- Al Haya Helwa (الحياه حلوه)
- Directed by: Mohamed Jabaly
- Produced by: KriStine Ann Skaret; Sarah Winge-Sorensen; Mohamed Jabaly; Anad Abdelwahab; Muhammad Refaat;
- Starring: Mohamed Jabaly
- Cinematography: Mohamed Jabaly
- Edited by: Erland Edenholm; Anne Fabini;
- Music by: Gaute Barlindhaug
- Production company: Stray Dogs Norway
- Release date: November 2023;
- Running time: 92 minutes
- Countries: Norway, Palestine

= Life Is Beautiful (2023 film) =

2023 documentary film by Mohamed Jabaly

Life Is Beautiful (original title: Al Haya Helwa) is a 2023 documentary film by Palestinian filmmaker Mohamed Jabaly. It follows the director over seven years, detailing his separation from his family in Gaza, his support system and challenges as a stateless person in Norway, and the making of his debut documentary, Ambulance.

== Synopsis ==
The documentary chronicles approximately seven years of Palestinian filmmaker Mohamed Jabaly's life through a diary-like structure. It captures his involuntary separation from his family in Gaza, the support he receives from his surrogate family in Gaza's twin city, Tromsø, Norway, his struggles applying for a visa in Norway as a stateless person, the creation of his debut feature documentary, Ambulance, which explores his experiences volunteering in an ambulance unit during the 2014 Gaza War.

== Production ==

=== Release ===
On 13 November 2023, Life Is Beautiful premiered at International Documentary Film Festival Amsterdam, where it was screened in the international competition. Jabaly clarified his decision to retain his film at the festival despite the Palestine Film Institute's announcement of withdrawal from all organized activities at the IDFA market. "It's ultimately the filmmaker's decision. We created this film to be seen. Removing it from a festival with audiences would mean losing more voices," he explained. "Speaking out will allow me to share this pain, and showing my film will help me convey my people's pain."'

The documentary was the opening film at Tromsø International Film Festival in December 2023. The film was sold by First Hand Films. It was released in the United States by Watermelon Pictures on November 15, 2024.

== Awards ==
The film won the Best Director award at the International Documentary Film Festival Amsterdam. The jurors, in awarding Jalaby the accolade, described the documentary as a "timely cinematic expression of the universal need to be recognized in our full humanity". They lauded its compelling critique of bureaucratic and political systems that obstruct this recognition, noting the director's ability to infuse the film with hope and humor amidst profound suffering. They praised the film as an urgent plea for freedom of movement, opportunity, and the pursuit of dreams.

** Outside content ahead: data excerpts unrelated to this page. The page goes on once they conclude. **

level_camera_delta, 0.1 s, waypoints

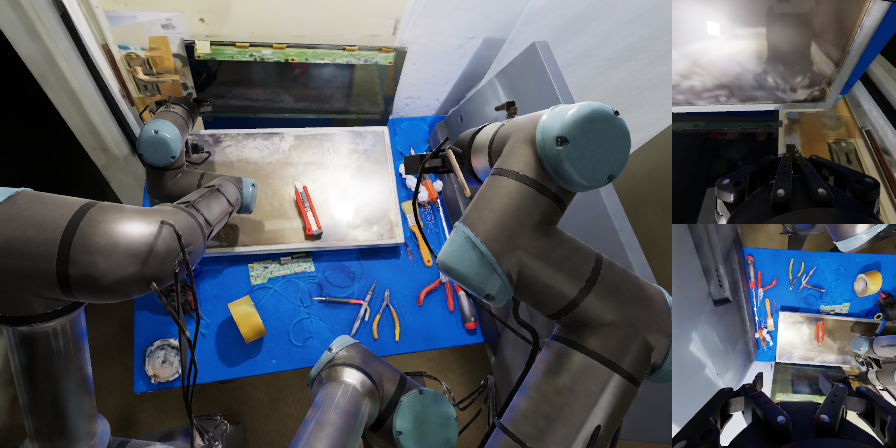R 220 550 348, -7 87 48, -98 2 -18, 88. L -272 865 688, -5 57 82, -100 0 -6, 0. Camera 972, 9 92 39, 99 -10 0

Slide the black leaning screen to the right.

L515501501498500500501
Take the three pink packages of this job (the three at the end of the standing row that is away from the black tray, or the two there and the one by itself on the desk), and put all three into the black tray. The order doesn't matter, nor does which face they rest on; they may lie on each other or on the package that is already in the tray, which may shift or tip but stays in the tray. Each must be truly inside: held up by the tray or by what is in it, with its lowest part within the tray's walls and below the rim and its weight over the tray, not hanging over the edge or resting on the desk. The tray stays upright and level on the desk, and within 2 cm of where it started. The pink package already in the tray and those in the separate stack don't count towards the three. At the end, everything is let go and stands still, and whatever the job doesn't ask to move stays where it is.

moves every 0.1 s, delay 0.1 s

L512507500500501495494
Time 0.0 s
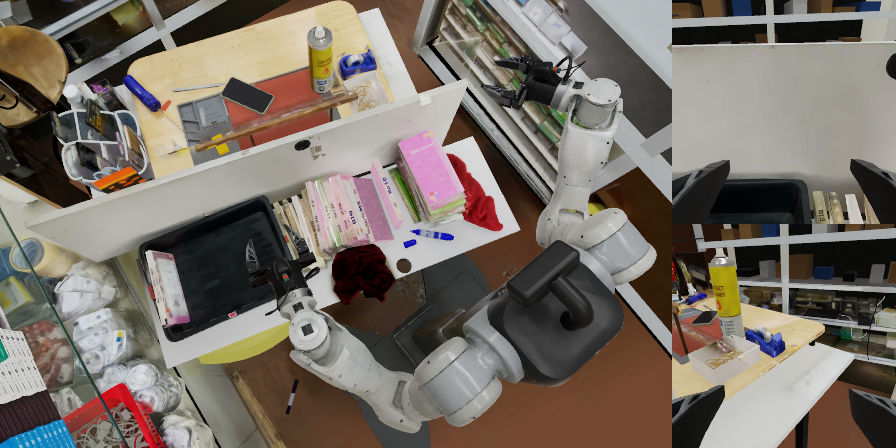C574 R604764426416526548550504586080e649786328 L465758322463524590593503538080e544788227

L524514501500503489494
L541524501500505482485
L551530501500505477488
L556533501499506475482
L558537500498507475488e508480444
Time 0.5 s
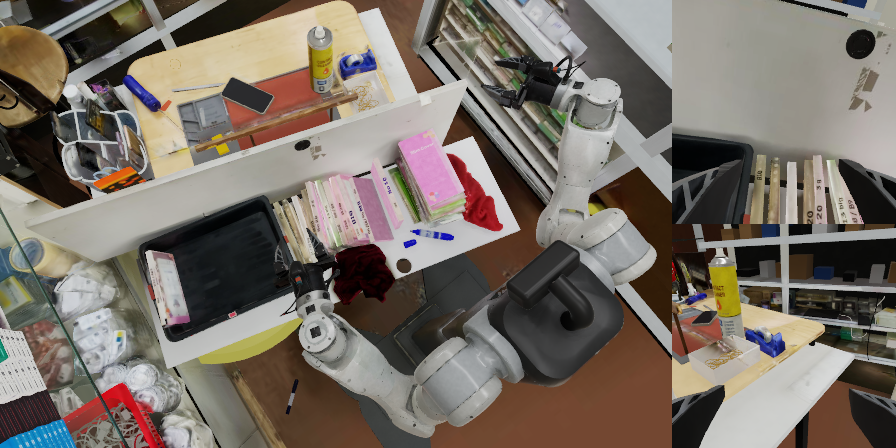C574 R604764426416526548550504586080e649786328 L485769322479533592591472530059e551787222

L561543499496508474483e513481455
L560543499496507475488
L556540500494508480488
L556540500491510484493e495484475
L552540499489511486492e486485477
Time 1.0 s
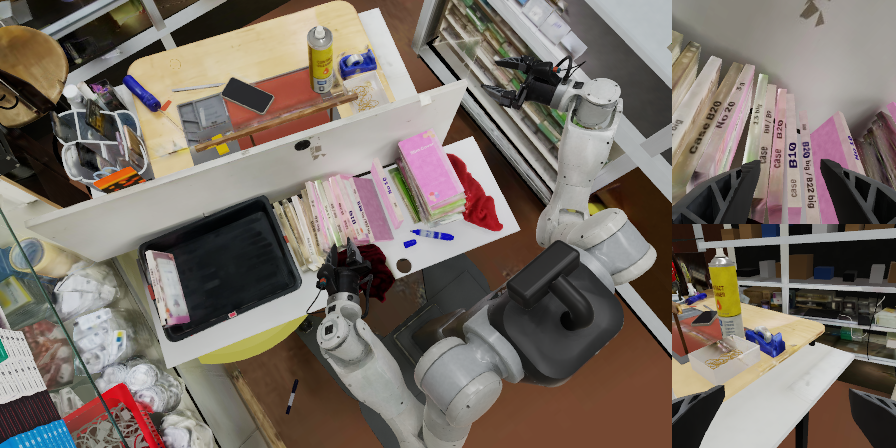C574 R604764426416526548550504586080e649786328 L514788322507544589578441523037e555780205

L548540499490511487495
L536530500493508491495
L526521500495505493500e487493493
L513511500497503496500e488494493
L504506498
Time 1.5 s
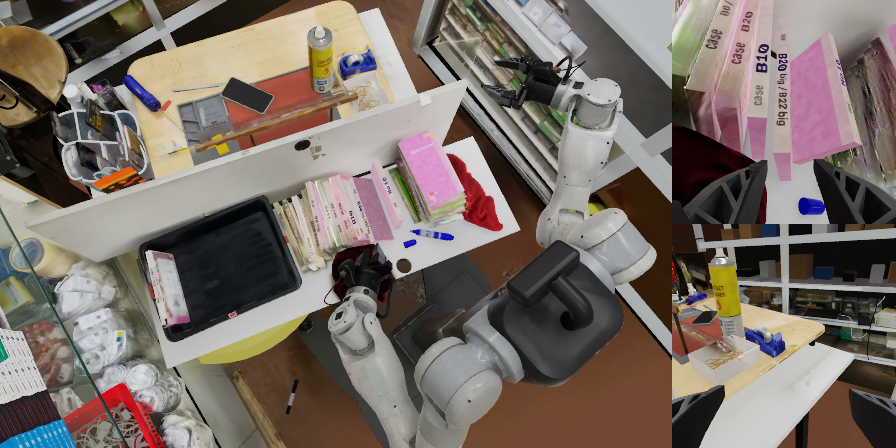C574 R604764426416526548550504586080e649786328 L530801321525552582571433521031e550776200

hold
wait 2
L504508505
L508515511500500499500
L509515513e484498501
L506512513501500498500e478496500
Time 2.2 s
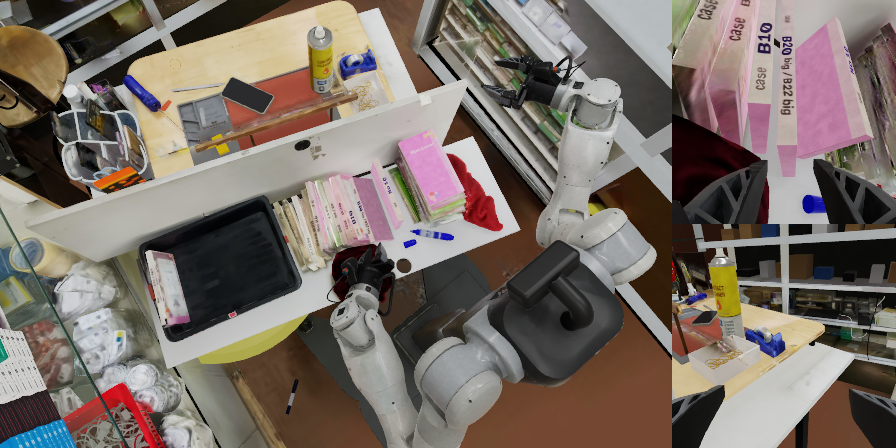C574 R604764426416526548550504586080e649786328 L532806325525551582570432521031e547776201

At the 22nd International Film Festival and Forum on Human Rights, the film won the Gilda Vieira de Mello Prize.

== Reception ==
In her review for Screen Daily, Nikki Baughan praises the documentary, which she describes as a "timely account of the deeply personal impact of global destabilisation," noting its beautiful cinematography and compelling narrative. She acknowledges that while the film may lack some political potency compared to other war zone documentaries, Jabaly's bravery and honesty render the documentary a "powerful indictment of the fallout from war."

Variety's review of "Life Is Beautiful" presents it as a unique and uplifting tale of filmmaker Jabaly's unexpected exile in Norway. While the review appreciates the film's charm and visual storytelling, it suggests that its apolitical nature might not fully resonate with the current climate. The review hints that a deeper exploration of Jabaly's personal connections and the broader political context could enhance its impact, and the film's approach is seen as appealing to programmers seeking content that addresses relevant issues without being divisive.

Cineuropa's review of "Life Is Beautiful" portrays the film as a "a study of national belonging and identity in absentia". David Katz notes that while the documentary does not heavily criticize the Israeli occupation, it offers a nuanced perspective on Palestinian life, focusing on filmmaker Jabaly's desire for dignity and normalcy.